We are interested in how patterns of transcription are disrupted in tumours, and in the functional consequences of these changes. Our group is highly interdisciplinary, and combines bench science with computational biology, software engineering and computer science. We make heavy use of high throughput genomics, including deep sequencing and tandem mass spectrometry, to perform system-wide studies of gene expression. We write novel software to help us analyse and interpret these data (see for example, the Annmap genome browser and accompanying Bioconductor package), and apply these to a wide variety of datasets, often in collaboration with other groups in the Institute.
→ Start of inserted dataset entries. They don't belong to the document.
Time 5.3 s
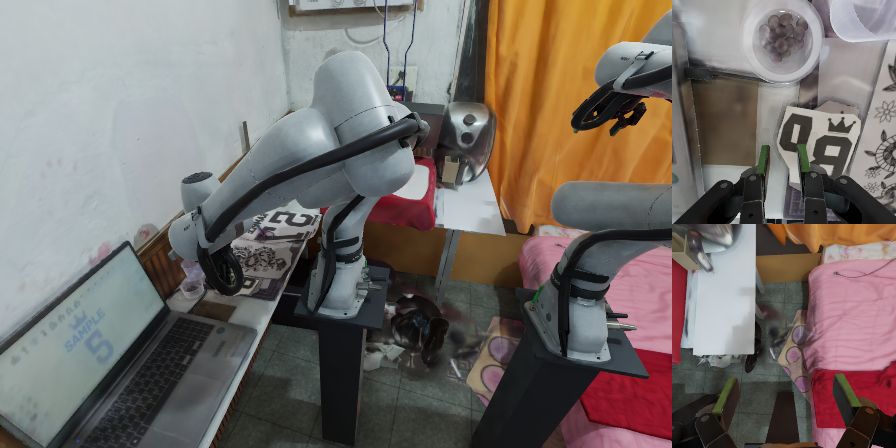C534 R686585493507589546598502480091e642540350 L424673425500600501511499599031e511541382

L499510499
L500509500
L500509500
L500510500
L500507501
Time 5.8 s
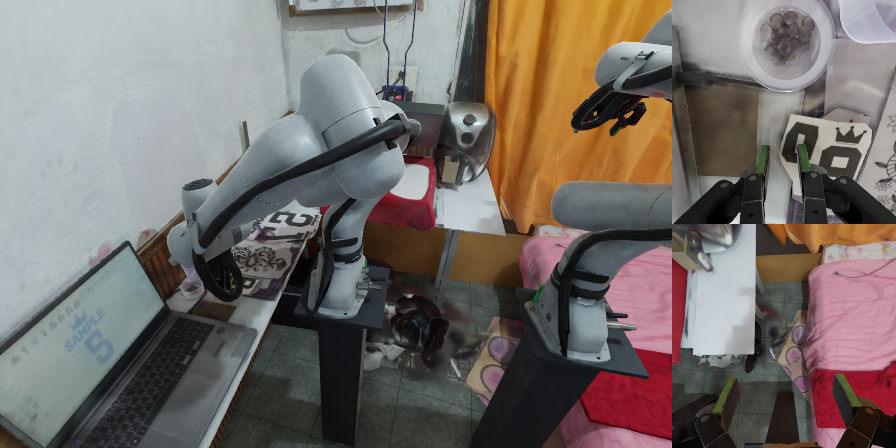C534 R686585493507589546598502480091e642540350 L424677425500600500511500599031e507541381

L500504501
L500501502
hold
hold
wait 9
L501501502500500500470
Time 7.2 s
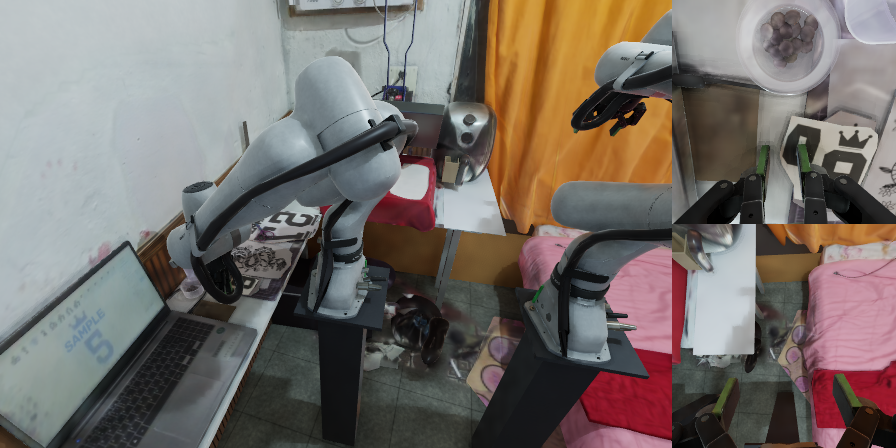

A particular focus of our research is on the role of non-coding RNAs (ncRNAs) in cancer. These transcripts are encoded by genes that are transcribed, but never translated. They are a relatively recent discovery, and while substantial numbers have now been identified, relatively few have been characterised. We have been making significant use of the model system fission yeast (Schizosaccharomyces pombe) to develop a better understanding of fundamental processes by which ncRNAs act, since many of the key molecular pathways involved are conserved with human cells. In recent work, for example, we identified cis acting ncRNAs that are critical to the proper execution of meiosis, and have shown that this functionality is dependent on components of the RNAi machinery (Bitton et al., (2011) Mol Syst Biol).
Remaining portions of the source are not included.